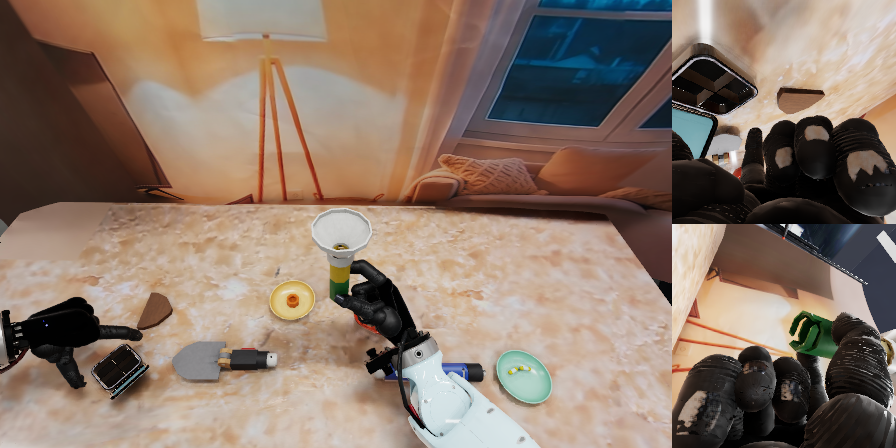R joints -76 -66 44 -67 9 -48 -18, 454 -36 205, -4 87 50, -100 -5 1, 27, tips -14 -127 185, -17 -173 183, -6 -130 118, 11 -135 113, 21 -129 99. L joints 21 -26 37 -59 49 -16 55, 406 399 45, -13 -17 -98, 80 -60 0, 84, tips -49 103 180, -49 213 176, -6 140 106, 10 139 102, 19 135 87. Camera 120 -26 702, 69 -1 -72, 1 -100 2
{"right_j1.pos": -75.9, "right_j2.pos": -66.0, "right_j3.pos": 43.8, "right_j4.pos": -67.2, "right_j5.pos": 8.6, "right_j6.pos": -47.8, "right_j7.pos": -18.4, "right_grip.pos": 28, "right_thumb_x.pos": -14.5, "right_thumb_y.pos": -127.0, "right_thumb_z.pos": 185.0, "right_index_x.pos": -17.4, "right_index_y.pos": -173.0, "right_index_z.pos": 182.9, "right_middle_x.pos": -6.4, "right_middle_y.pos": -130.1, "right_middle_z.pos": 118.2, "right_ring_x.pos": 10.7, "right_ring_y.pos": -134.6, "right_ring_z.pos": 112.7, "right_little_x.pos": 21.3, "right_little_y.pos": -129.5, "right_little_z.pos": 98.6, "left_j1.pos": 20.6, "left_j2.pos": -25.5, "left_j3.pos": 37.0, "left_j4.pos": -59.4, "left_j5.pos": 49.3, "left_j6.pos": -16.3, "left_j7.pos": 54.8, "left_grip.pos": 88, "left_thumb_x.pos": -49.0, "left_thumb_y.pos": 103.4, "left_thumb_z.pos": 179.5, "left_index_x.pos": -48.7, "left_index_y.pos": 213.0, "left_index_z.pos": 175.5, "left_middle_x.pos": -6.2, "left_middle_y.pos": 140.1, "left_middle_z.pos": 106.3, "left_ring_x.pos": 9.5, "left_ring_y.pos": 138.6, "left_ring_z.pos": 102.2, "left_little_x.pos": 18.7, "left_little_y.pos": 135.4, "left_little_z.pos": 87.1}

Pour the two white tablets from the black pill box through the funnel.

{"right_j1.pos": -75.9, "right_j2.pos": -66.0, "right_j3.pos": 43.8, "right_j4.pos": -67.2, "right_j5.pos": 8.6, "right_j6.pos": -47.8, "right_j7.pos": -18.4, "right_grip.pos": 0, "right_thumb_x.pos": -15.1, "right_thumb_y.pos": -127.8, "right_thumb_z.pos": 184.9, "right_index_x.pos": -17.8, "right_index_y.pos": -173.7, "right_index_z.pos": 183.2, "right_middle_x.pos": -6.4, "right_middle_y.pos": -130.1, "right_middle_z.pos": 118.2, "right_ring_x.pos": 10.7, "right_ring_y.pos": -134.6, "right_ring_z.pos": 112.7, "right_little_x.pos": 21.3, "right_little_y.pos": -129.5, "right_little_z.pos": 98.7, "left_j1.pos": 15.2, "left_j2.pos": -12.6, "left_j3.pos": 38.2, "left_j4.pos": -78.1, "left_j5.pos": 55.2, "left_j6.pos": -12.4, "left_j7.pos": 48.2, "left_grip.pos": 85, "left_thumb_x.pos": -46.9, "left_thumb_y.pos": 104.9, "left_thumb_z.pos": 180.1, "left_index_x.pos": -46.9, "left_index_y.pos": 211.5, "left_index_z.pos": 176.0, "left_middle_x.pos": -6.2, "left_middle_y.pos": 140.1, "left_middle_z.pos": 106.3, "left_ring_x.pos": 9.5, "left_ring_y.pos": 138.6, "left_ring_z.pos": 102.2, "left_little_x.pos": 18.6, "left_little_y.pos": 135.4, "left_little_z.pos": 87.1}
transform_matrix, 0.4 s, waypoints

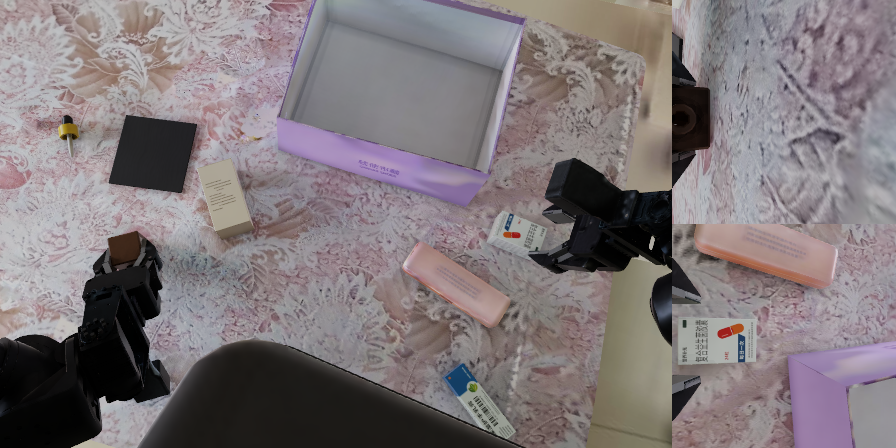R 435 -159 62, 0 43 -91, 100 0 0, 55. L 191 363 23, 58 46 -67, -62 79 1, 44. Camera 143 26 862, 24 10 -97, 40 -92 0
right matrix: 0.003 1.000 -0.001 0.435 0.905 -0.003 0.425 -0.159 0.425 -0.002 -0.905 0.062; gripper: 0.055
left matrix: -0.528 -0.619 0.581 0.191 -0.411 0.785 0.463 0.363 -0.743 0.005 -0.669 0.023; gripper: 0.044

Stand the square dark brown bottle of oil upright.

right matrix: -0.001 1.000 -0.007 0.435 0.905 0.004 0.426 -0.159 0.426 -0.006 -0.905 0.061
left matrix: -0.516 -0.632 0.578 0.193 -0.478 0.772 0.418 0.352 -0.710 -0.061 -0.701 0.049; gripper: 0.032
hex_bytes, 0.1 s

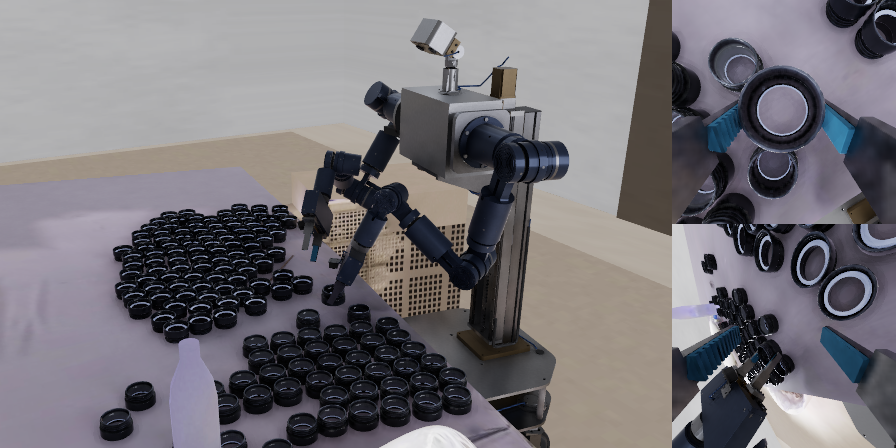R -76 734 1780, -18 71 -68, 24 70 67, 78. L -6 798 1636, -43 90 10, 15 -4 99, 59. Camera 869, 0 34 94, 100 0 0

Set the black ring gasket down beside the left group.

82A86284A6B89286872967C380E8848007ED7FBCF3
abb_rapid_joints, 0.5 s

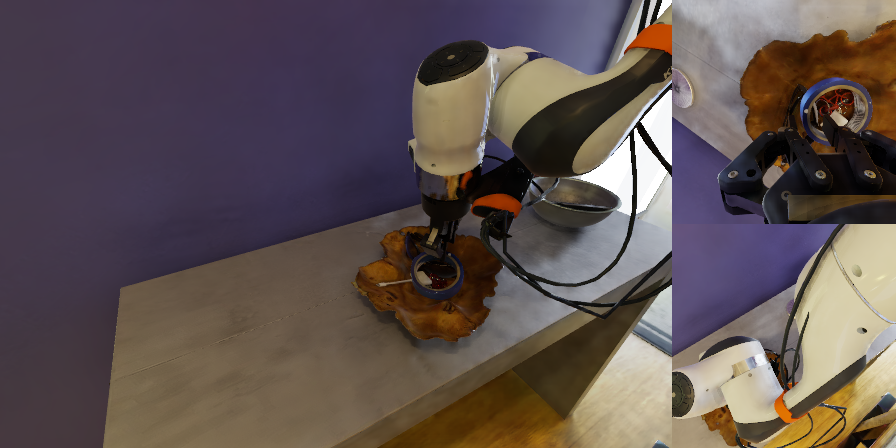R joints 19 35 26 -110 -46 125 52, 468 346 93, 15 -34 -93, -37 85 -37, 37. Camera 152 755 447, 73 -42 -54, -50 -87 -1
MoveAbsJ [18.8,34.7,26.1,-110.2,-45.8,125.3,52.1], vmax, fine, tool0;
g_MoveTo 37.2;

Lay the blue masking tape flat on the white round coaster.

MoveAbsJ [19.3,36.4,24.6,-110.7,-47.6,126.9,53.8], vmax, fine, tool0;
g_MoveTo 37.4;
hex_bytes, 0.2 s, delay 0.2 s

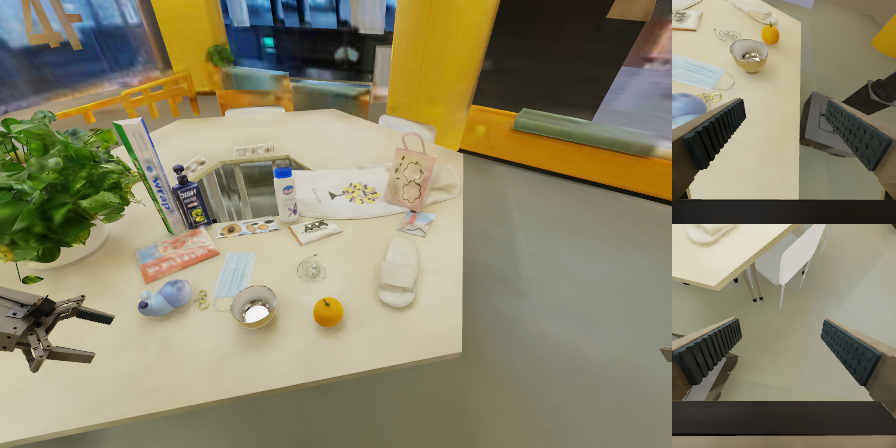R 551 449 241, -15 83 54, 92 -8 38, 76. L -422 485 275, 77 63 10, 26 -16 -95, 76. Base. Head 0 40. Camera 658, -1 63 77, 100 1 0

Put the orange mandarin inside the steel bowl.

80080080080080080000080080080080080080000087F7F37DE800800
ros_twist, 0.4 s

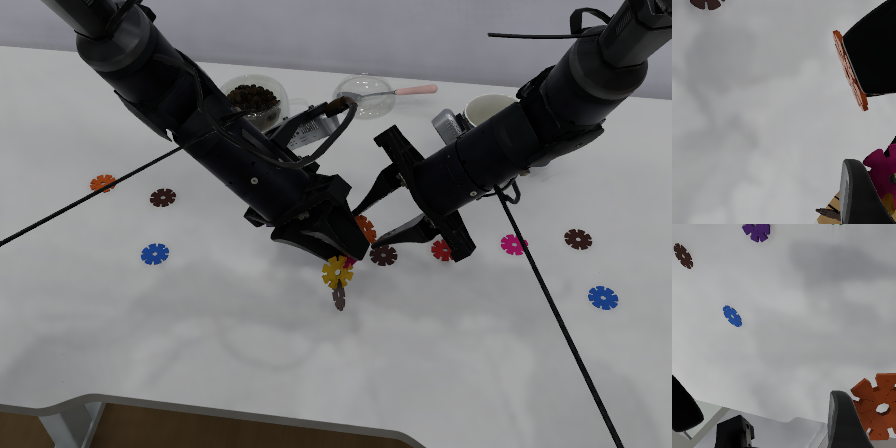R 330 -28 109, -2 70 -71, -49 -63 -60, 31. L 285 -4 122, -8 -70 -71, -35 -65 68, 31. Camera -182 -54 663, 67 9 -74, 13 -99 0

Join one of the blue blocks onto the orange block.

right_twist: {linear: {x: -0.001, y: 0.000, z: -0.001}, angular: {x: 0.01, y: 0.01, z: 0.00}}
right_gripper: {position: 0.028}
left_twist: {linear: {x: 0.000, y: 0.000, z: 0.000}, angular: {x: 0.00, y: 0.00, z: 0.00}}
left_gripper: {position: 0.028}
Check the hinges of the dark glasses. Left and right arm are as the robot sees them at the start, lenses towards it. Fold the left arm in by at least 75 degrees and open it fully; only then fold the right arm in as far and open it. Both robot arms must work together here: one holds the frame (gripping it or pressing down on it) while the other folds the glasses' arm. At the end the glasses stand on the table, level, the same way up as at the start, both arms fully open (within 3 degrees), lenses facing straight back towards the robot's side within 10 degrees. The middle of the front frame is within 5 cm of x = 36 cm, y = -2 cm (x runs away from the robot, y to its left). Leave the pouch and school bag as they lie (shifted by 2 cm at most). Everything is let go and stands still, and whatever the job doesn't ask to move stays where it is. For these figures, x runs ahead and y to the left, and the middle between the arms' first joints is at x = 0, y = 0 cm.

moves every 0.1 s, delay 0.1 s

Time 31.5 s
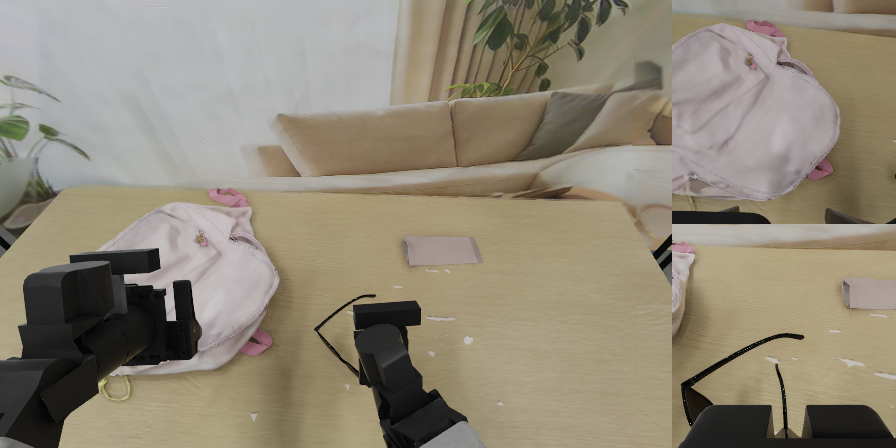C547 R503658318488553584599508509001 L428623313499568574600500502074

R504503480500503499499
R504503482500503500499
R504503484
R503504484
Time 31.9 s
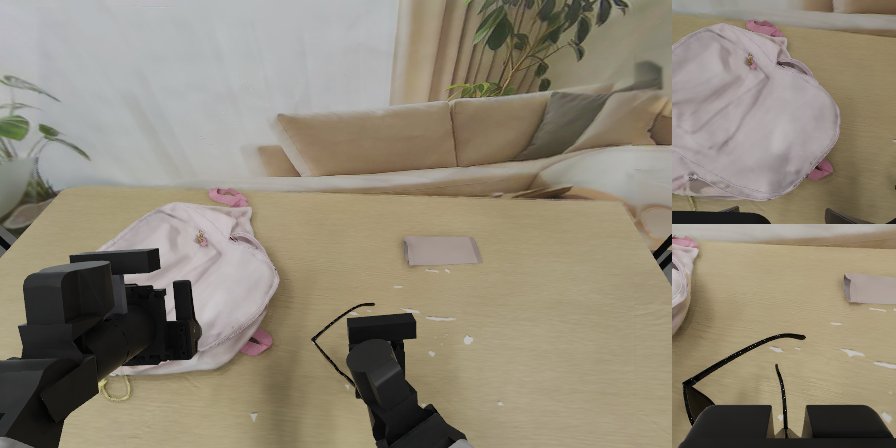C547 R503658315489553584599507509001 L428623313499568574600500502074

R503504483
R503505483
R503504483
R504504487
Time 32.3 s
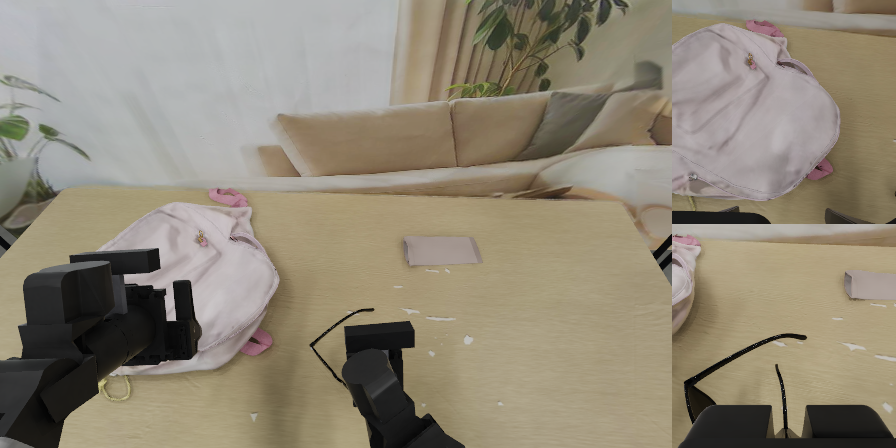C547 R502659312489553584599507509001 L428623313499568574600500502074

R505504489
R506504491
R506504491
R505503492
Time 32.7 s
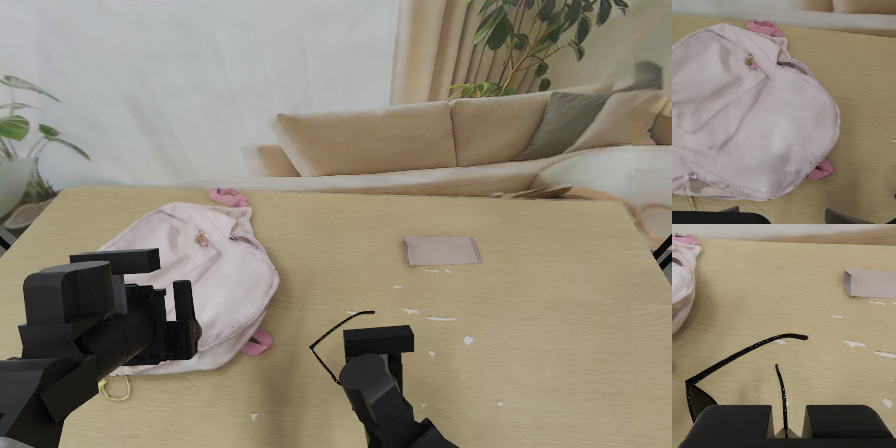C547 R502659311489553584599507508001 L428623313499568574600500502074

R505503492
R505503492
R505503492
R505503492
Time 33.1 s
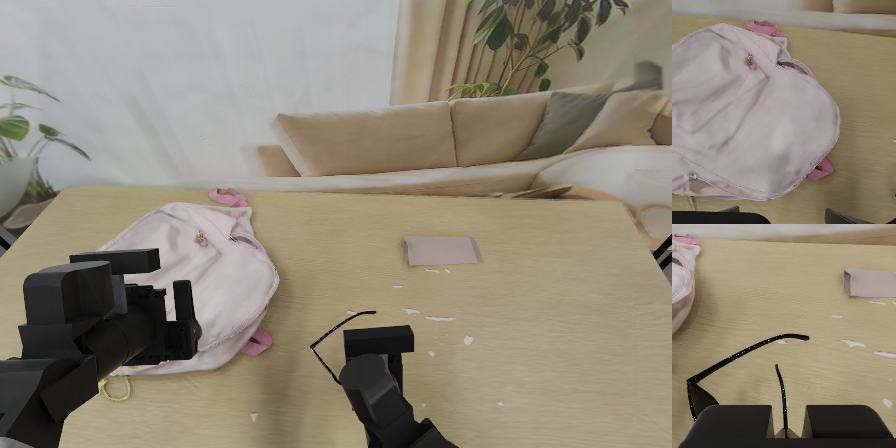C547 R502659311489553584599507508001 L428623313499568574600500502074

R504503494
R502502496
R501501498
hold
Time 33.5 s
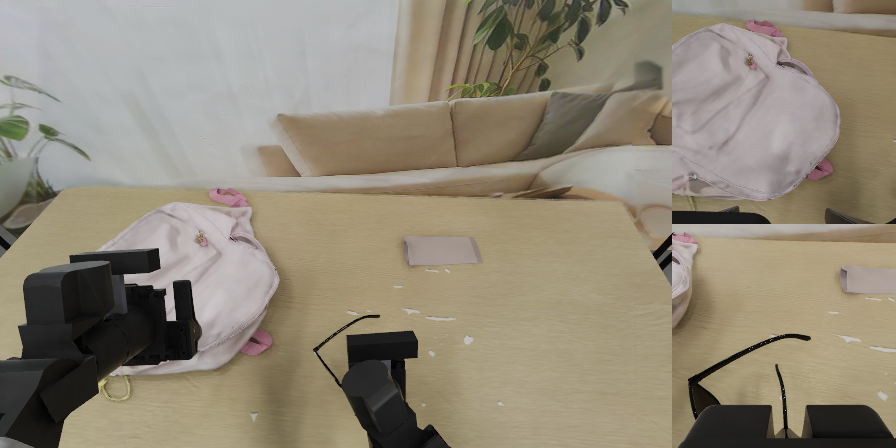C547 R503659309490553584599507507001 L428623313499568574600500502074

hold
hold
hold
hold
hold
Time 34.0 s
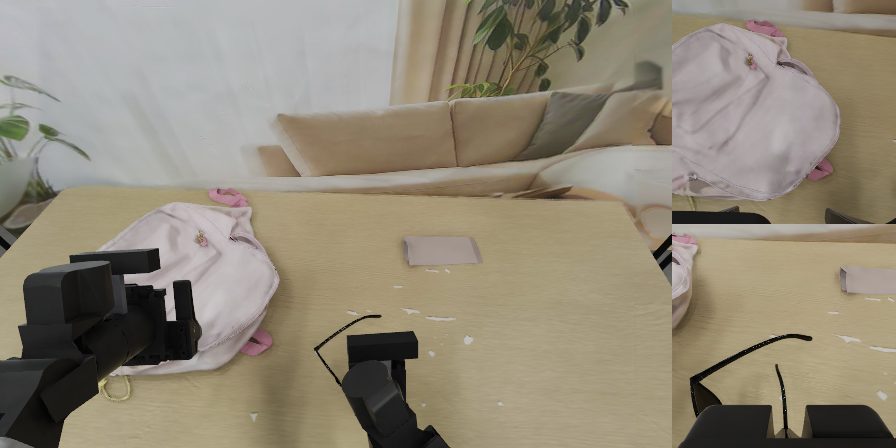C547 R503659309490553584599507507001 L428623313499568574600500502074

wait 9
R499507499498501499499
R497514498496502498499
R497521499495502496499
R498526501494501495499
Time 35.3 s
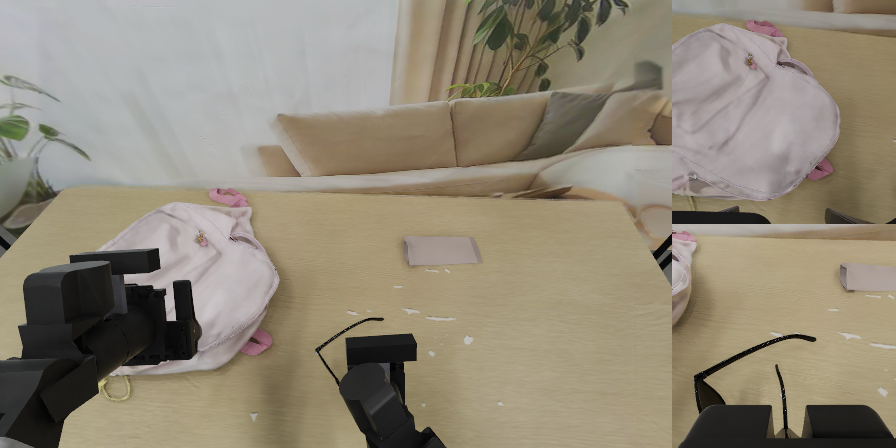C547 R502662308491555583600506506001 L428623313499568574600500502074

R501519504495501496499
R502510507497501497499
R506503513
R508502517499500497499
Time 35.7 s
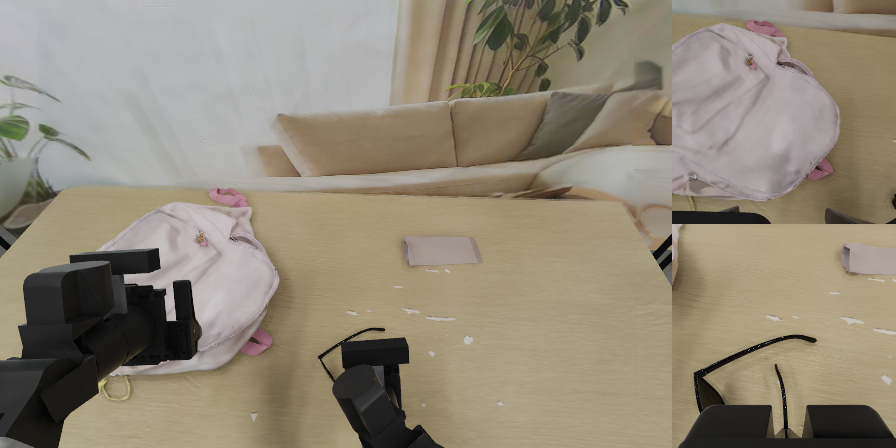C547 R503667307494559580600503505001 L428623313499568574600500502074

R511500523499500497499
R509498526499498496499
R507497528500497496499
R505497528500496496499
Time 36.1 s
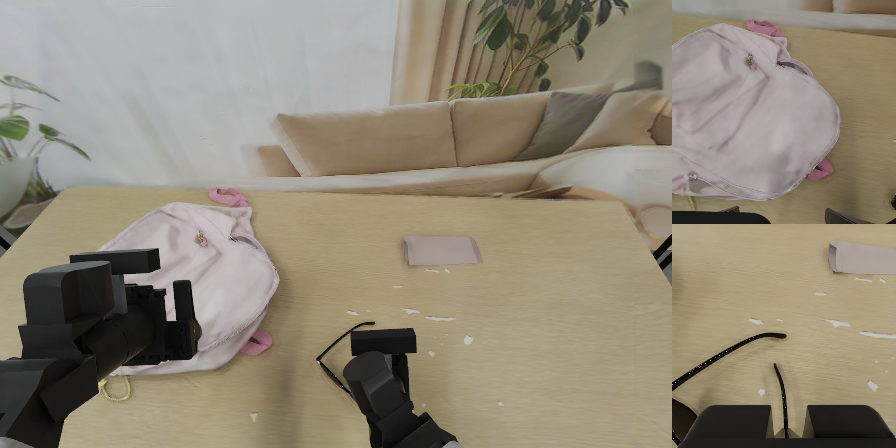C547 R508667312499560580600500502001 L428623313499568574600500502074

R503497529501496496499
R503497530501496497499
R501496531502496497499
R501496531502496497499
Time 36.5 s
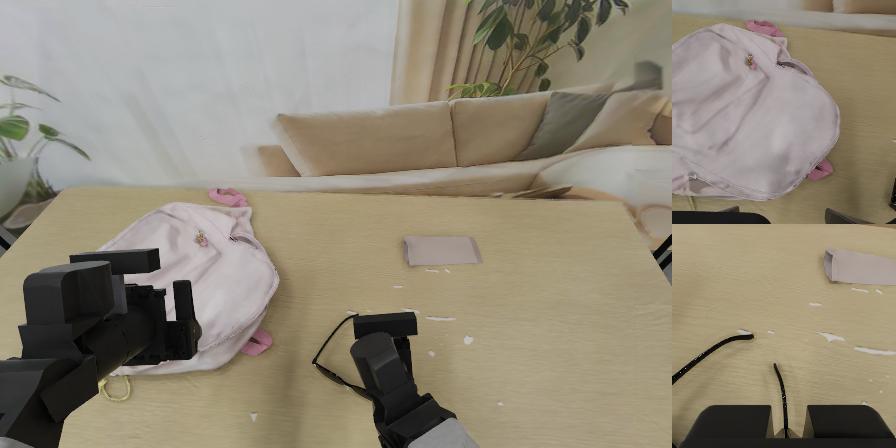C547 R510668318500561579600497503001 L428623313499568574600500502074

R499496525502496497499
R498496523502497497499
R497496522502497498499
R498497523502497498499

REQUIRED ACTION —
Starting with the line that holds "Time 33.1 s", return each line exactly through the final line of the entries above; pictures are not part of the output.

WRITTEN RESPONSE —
Time 33.1 s
C547 R502659311489553584599507508001 L428623313499568574600500502074

R504503494
R502502496
R501501498
hold
Time 33.5 s
C547 R503659309490553584599507507001 L428623313499568574600500502074

hold
hold
hold
hold
hold
Time 34.0 s
C547 R503659309490553584599507507001 L428623313499568574600500502074

wait 9
R499507499498501499499
R497514498496502498499
R497521499495502496499
R498526501494501495499
Time 35.3 s
C547 R502662308491555583600506506001 L428623313499568574600500502074

R501519504495501496499
R502510507497501497499
R506503513
R508502517499500497499
Time 35.7 s
C547 R503667307494559580600503505001 L428623313499568574600500502074

R511500523499500497499
R509498526499498496499
R507497528500497496499
R505497528500496496499
Time 36.1 s
C547 R508667312499560580600500502001 L428623313499568574600500502074

R503497529501496496499
R503497530501496497499
R501496531502496497499
R501496531502496497499
Time 36.5 s
C547 R510668318500561579600497503001 L428623313499568574600500502074

R499496525502496497499
R498496523502497497499
R497496522502497498499
R498497523502497498499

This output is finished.